The Dangers of Toxic Positivity
If you feel obligated to always see the best in every situation, you may ignore serious problems that need to be addressed. If you feel compelled to treat every struggle as a character-building opportunity, you may silence emotions that are warning you to change course. If you feel pressured to always expect the best, you may become disillusioned when reality doesn't meet your expectations. If you feel forced to stay on the ride no matter what, you may endure situations that are harmful to your well-being. If you feel required to find meaning in every hardship, you may overlook the fact that some experiences are simply painful and unfair.
Core Principles of Elevating Your Mentality
Gordon shares several core principles for raising your mental state. First, positivity boosts your mindset. He explains that a positive mindset is a superior mental fuel because it moves effortlessly and elevates you. You can adjust your brain to concentrate on optimistic or pessimistic frequencies at any moment. By embracing the positive, you improve your mental state.

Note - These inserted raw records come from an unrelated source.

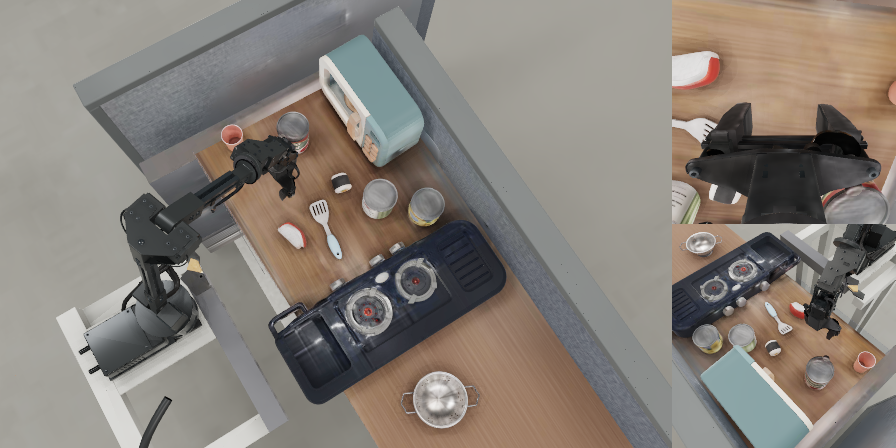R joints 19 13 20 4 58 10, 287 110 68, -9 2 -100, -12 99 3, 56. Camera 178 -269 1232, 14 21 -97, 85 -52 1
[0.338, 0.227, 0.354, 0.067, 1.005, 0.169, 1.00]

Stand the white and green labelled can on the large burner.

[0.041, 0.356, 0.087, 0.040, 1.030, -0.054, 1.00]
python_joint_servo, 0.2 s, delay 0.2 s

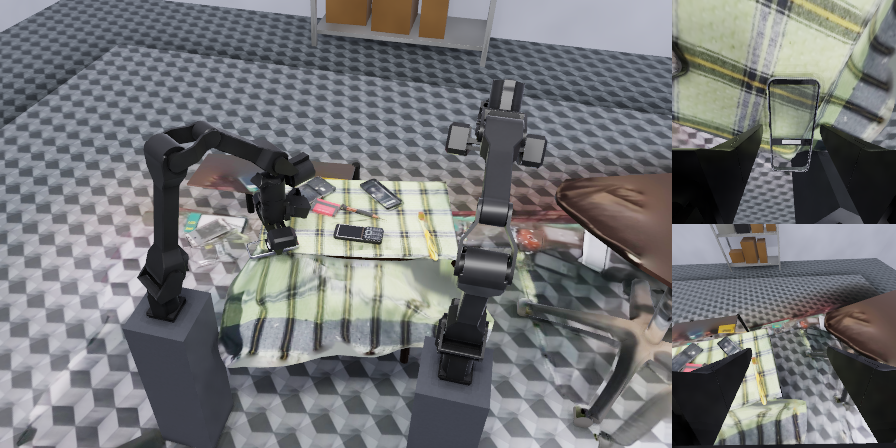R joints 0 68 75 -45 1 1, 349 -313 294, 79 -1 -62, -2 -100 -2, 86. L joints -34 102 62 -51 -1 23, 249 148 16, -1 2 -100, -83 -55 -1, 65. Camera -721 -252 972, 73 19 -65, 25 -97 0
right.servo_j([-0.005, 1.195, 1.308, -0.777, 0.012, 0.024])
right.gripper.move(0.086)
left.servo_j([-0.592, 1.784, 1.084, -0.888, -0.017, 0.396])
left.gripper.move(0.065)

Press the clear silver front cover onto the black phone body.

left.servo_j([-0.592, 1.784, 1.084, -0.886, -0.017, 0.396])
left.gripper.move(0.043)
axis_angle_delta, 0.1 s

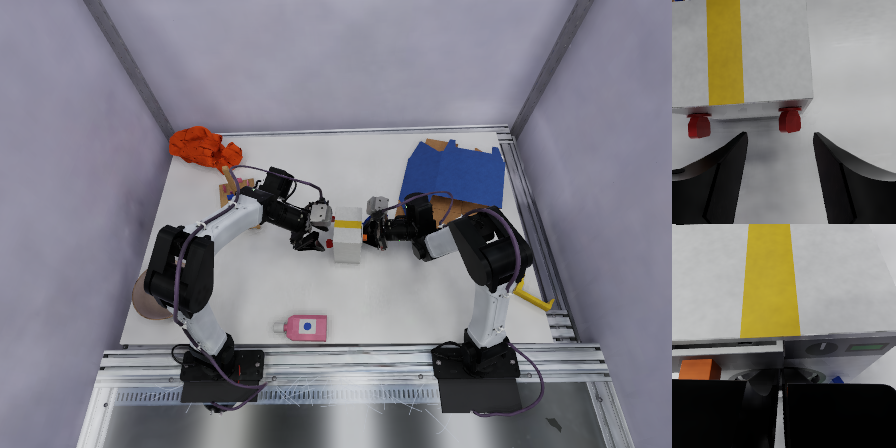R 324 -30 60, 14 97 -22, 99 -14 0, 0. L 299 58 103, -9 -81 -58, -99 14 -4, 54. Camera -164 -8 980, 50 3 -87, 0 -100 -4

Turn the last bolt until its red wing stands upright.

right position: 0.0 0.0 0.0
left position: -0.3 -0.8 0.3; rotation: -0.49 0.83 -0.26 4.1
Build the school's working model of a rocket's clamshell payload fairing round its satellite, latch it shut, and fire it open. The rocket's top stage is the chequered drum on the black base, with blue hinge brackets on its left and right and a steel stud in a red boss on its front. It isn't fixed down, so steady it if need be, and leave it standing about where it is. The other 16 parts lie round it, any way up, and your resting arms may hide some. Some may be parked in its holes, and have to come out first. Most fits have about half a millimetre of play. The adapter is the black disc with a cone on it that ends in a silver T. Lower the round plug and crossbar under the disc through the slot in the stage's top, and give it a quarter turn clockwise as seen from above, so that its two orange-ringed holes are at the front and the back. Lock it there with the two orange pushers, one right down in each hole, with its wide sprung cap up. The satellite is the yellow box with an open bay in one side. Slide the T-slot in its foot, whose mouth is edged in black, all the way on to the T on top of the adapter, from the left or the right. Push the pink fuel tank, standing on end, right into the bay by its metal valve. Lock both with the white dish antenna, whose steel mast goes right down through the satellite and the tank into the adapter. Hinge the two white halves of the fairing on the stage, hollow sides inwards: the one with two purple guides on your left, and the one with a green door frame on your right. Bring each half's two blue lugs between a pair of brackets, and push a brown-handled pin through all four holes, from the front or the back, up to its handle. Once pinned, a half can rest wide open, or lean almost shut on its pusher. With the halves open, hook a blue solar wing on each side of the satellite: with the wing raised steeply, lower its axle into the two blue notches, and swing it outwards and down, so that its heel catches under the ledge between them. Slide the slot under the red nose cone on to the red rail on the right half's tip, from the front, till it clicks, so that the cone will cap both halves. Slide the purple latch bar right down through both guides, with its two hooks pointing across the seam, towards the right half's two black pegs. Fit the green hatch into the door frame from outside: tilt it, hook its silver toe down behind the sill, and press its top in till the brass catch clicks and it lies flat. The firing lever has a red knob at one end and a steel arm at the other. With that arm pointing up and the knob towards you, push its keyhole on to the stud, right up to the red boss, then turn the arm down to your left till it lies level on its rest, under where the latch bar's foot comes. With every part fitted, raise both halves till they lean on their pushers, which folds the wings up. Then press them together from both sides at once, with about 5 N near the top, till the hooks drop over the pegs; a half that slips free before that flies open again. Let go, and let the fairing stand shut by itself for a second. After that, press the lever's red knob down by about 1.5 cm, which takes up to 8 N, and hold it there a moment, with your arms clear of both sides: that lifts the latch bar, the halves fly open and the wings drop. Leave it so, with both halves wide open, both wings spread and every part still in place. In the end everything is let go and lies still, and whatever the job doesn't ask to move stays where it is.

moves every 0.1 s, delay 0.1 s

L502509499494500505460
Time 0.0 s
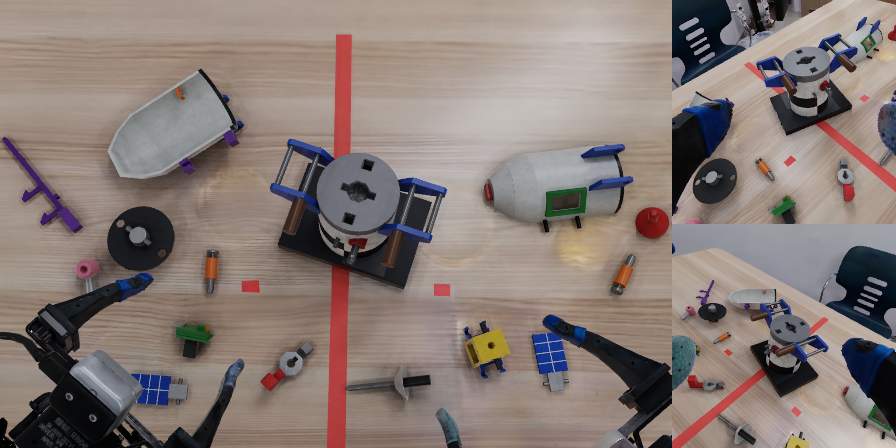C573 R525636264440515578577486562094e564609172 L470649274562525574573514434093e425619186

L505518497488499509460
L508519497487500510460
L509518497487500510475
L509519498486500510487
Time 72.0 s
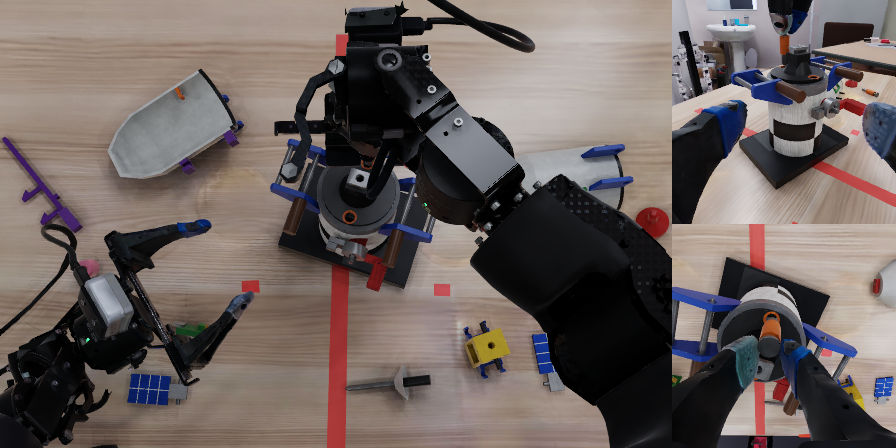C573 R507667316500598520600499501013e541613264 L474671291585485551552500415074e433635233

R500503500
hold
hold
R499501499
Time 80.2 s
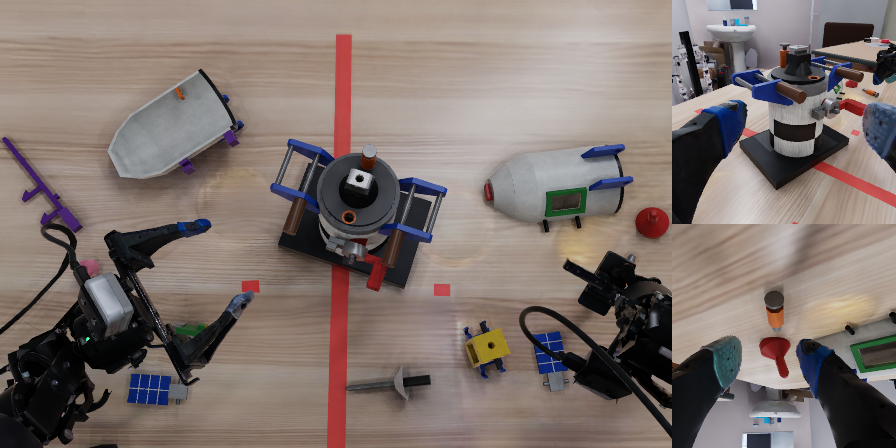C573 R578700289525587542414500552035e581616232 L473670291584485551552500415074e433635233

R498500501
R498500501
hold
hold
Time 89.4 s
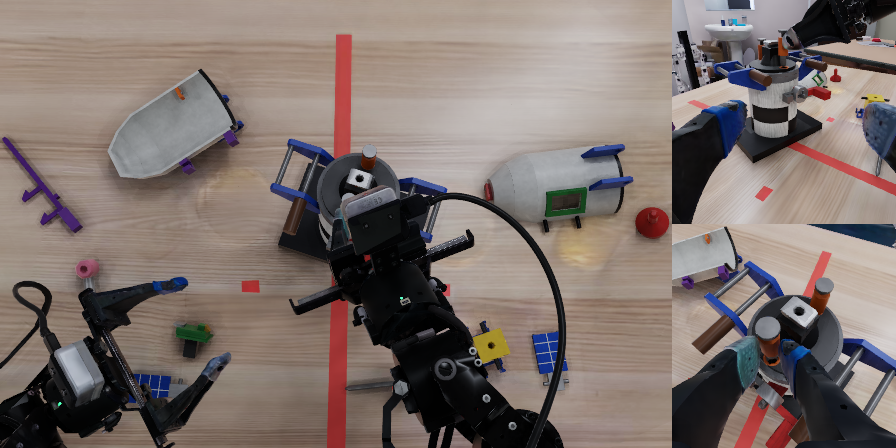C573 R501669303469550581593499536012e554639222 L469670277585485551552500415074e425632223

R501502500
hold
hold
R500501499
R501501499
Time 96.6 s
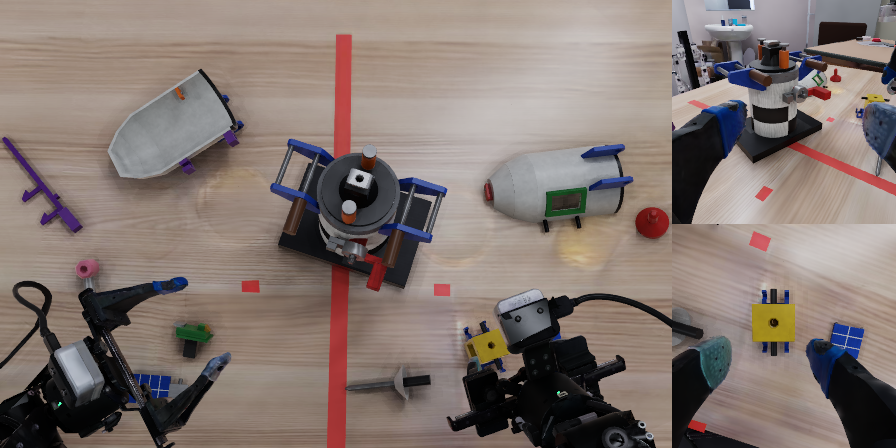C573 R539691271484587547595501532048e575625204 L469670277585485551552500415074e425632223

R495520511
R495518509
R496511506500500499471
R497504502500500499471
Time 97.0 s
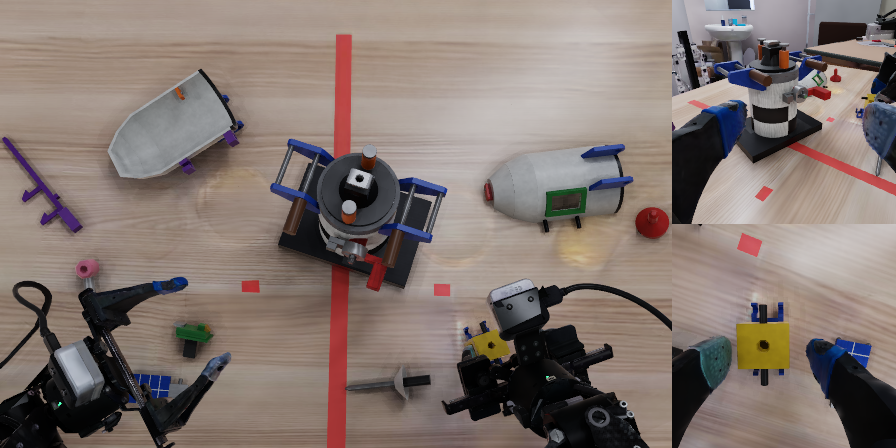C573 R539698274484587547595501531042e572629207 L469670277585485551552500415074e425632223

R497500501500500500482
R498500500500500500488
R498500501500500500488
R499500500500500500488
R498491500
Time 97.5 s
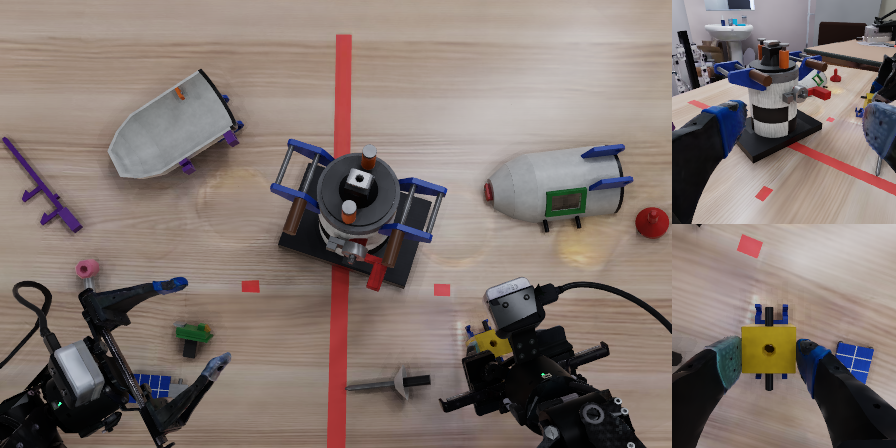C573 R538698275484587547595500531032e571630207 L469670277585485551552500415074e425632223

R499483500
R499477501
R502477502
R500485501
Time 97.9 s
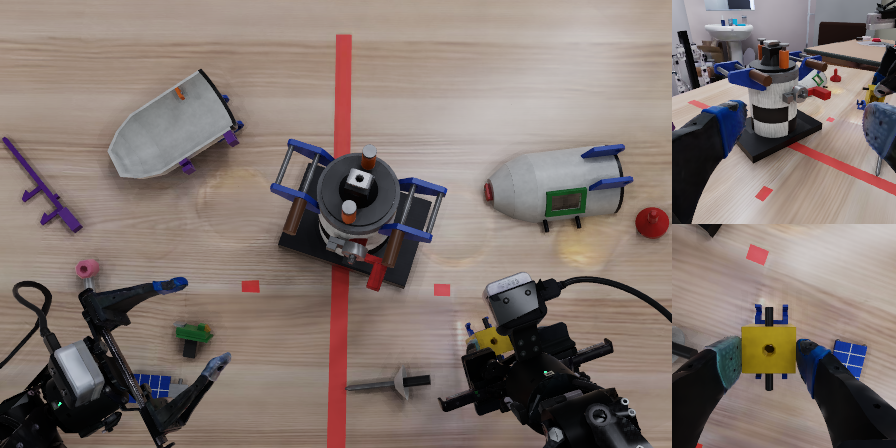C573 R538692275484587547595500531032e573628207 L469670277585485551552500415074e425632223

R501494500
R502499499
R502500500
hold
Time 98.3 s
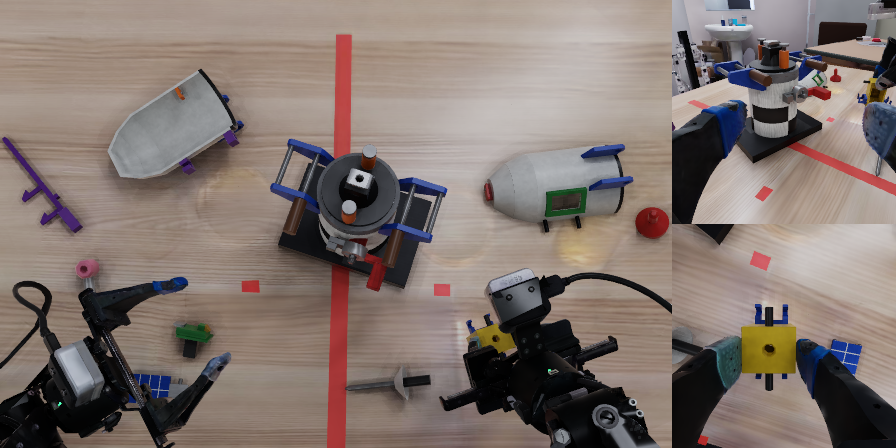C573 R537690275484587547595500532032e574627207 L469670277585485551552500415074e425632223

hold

The Pitfalls of Constant Positivity
While a positive mindset can be beneficial, it’s important to recognize that the pressure to maintain constant positivity can have negative effects. In Emotional Agility, psychologist Susan David explains that when we push aside normal emotions in order to force a false positivity, those emotions don’t disappear; they intensify, and over time this emotional rigidity increases our stress and undermines both our well-being and our ability to live a meaningful life. This suggests that the pursuit of constant positivity can actually backfire, leading to poorer mental and physical health outcomes.
Second, trusting links you to a higher power. Gordon explains that trusting in something greater gives you strength against destructive forces. You have the option to trust in yourself, in others, or in the divine Creator. Trusting in a greater force helps you overcome doubt and fear.
(Shortform note: When deciding whether to trust in yourself, in others, or in the divine Creator, consider the situation and who has the most knowledge and responsibility. For example, if you’re facing a personal challenge, trusting in yourself might be most effective. If you’re dealing with a complex problem, trusting in others’ expertise might be more beneficial. And if you’re facing something beyond human control, trusting in the divine Creator can provide comfort and guidance.)
Finally, love is the ultimate method to elevate your mindset. Gordon argues that love defines our essential nature. It links us with our own selves, the divine, and the entire universe, including all people and things. The more we feel linked, the less we encounter fear and clutter, and the clearer we become. Clarity builds confidence and fosters courage. When you act out of love rather than fear, you become braver.
(Shortform note: Gordon isn’t the first to argue that love is our deepest nature and the primary path to inner transformation. In All About Love, bell hooks argues that love is a transformative force that can reshape our lives and society. She contends that by embracing love as a guiding principle, we can break free from patterns of domination and oppression, fostering a more just and compassionate world. While Gordon frames love within a spiritual and mindset context, hooks emphasizes its role in social and personal liberation.)
The Neurobiology and Spiritual Foundation of Mentality
Gordon suggests that our minds act as antennas, picking up on beneficial and detrimental wavelengths. Negative thoughts have a lower frequency, while positive thoughts have a higher frequency. As you increasingly focus on negative thoughts, you receive more of them. Conversely, the more you focus on positivity, the more you receive it.
(Shortform note: Gordon’s idea that thoughts exist at different frequencies is a common belief in the self-help world, but it’s not supported by science. Neuroscience suggests that thoughts are complex patterns of neural activity, not radio-like frequencies.)